Alckmin é um fenômeno do que Marina Silva chamou de tergiversação. Lidera fazendo mágica e fingindo. Na California, que também enfrenta a pior estiagem de sua história, o governador Jerry Brown decretou estado de emergência e vem realizou uma campanha intensa de conscientização, recorrendo inclusive a artistas como Lady Gaga. Foi criado um site para a população se informar. Brown fez questão de mostrar que diminuiu o consumo na sede do governo e em sua casa.
Geraldo reage com factoides. Ele está num outro mundo. Ou não tem, realmente, a menor ideia do que acontece, o que é mais preocupante. Em agosto, numa coletiva, como não tinha respostas, Alckmin telefonou, na frente dos repórteres, para Dilma Pena.

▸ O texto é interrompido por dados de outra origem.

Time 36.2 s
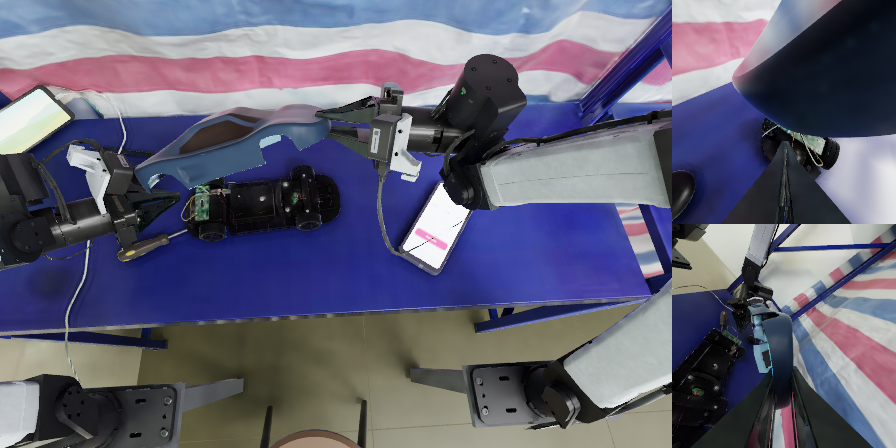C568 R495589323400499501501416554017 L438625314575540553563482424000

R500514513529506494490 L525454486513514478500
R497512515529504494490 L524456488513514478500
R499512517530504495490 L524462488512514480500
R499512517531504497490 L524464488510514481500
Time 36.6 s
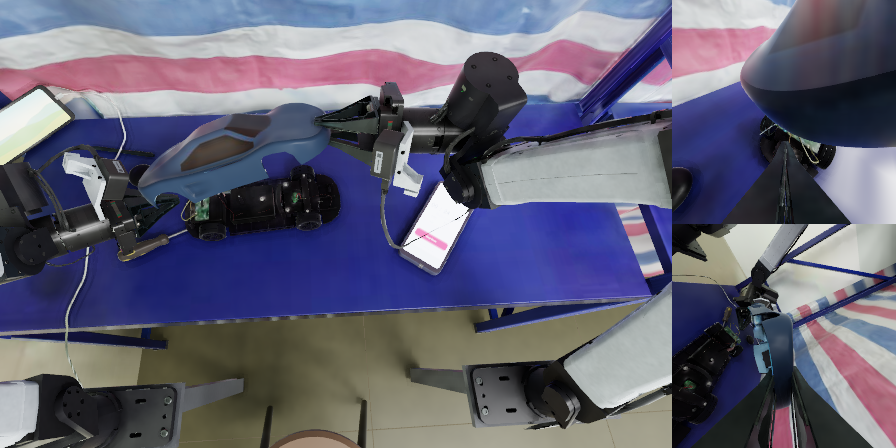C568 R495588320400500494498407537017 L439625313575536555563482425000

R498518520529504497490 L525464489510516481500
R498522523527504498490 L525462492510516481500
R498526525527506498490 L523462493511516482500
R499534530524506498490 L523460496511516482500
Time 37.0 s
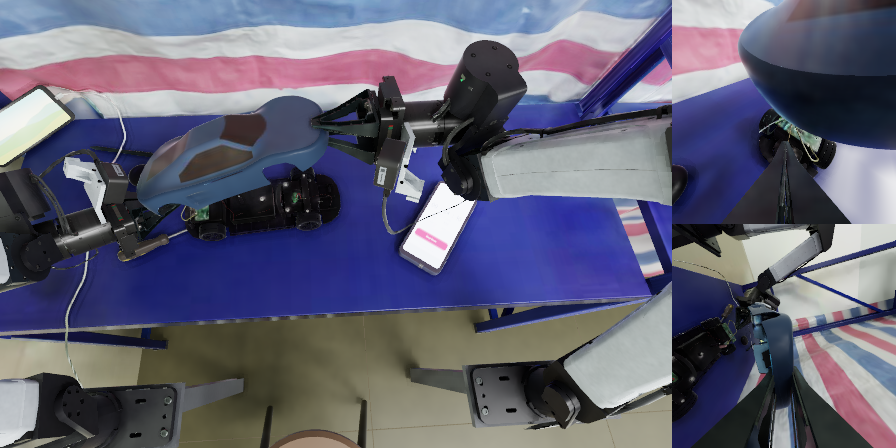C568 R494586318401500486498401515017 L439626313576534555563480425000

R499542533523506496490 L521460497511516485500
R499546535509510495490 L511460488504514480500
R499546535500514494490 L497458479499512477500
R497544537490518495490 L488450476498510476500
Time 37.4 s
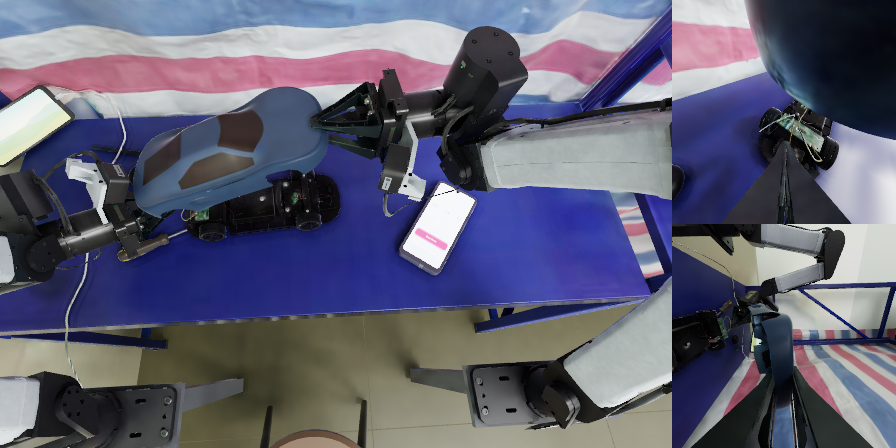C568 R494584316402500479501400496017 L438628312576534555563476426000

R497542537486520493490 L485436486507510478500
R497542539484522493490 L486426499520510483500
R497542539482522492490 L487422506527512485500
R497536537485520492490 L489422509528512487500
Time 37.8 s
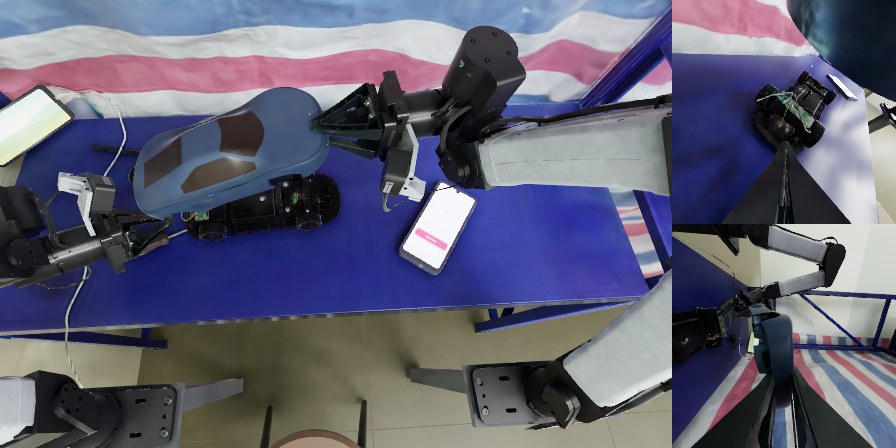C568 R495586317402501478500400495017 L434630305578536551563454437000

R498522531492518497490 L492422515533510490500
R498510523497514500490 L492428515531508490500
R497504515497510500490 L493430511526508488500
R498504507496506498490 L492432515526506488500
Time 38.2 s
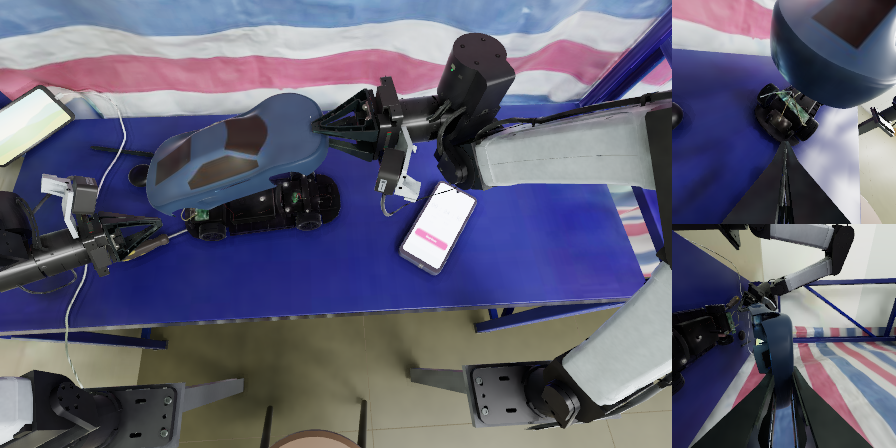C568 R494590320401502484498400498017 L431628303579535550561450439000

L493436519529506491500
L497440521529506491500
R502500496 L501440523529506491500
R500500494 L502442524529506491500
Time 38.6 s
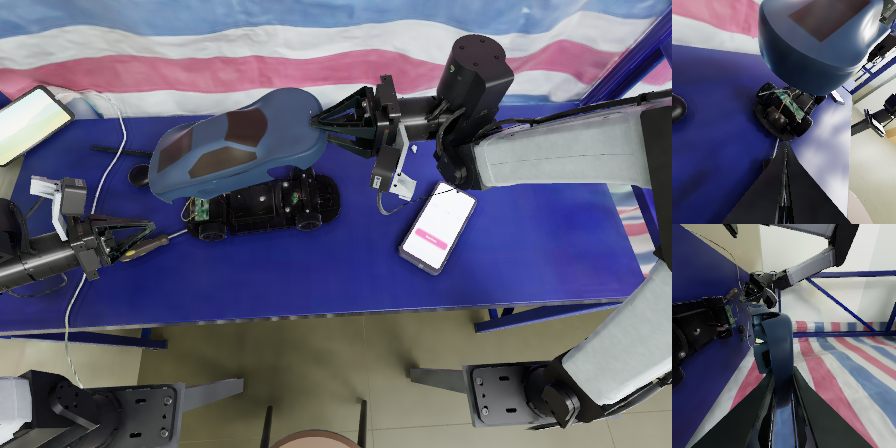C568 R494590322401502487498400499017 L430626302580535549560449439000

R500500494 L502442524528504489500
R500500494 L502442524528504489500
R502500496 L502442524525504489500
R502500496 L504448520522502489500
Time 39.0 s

Transcrevo trechos do relato publicado no R7:
O tucano falava sobre o financiamento da Jica (Japan International Cooperation Agency – Agência Japonesa de Cooperação Internacional) para detectar e combater vazamentos de água na rede de abastecimento do Estado. Questionado sobre o valor emprestado, admitiu que não tinha a informação, mas se comprometeu a conseguir. Pediu à assessora que ligasse para Dilma Pena, presidente da Sabesp.— Alô. Oi, Dilma. Tudo bem? Dilma, o nosso financiamento da Jica, qual o valor? Não, lá não é dólar, é iene. É equivalente a US$ 600 milhões. É em torno de R$ 1,4 bilhão.A primeira pergunta estava respondida. Mas o governador tinha outras.— Jica é um organismo financeiro do governo do Japão. Escreve J-I-C-A. Japan… O que é I-C-A, você sabe? International Cooperation… ‘Ajusteichon’ [risos], ‘agueichon’ [risos]. E antes de encerrar o ‘telefoneichon’, esse dinheiro para que é?Dilma Pena responde e Alckmin repassa para os repórteres.— Redução de perdas, troca de ramal, troca de rede. Tudo o que for relacionado a impedir perda de água. Exclusivo para evitar perda de água.Os jornalistas fazem mais perguntas enquanto ele ainda está ao telefone, querem saber em que pé estão os trabalhos. Mas a presidente da Sabesp não tem a informação de imediato. “Verifica e me liga”, diz o governador, que emenda mais uma questão: “Outra coisa, quanto a Sabesp perde de água?”.— 20,35 [%], perda física na região metropolitana de São Paulo de água tratada. A França perde 29 [%]. Faz um resuminho aí para a gente. A média brasileira é 38 [%]. Ok, depois você me passa esses dados aí.Satisfeito com o telefonema, ele continua a conversa com os repórteres sobre o financiamento. “Eles [Jica] vão dar o dinheiro e fazer a consultoria?”, questiona uma jornalista. “Não. Eles dão o dinheiro… Liga de novo para a Dilma, pergunta se tem algum apoio técnico”, pede o governador à assessora.Enquanto a resposta não vem, com tranquilidade, ele explica sobre as perdas na rede de abastecimento.— Se você pegar as perdas hoje, 90% é invisível, não é aquele cano que estourou. É tudo a 7 m de profundidade, ninguém vê. Isso é mundial.Quando a assessora passa a informação, Alckmin conclui e se despede:— Transferência de tecnologia e apoio técnico, nós vamos para lá, eles [japoneses] vêm para cá. Arigatou gozaimasu…
Seria cômico, não fosse trágico. Há uma possibilidade de cura para sua negação patológica oportunista: talvez quando ele passar a beber a água de coloração marrom esbranquiçada, com gosto de barro, que está saindo das torneiras da Zona Sul, um fio de responsabilidade escape de sua boca.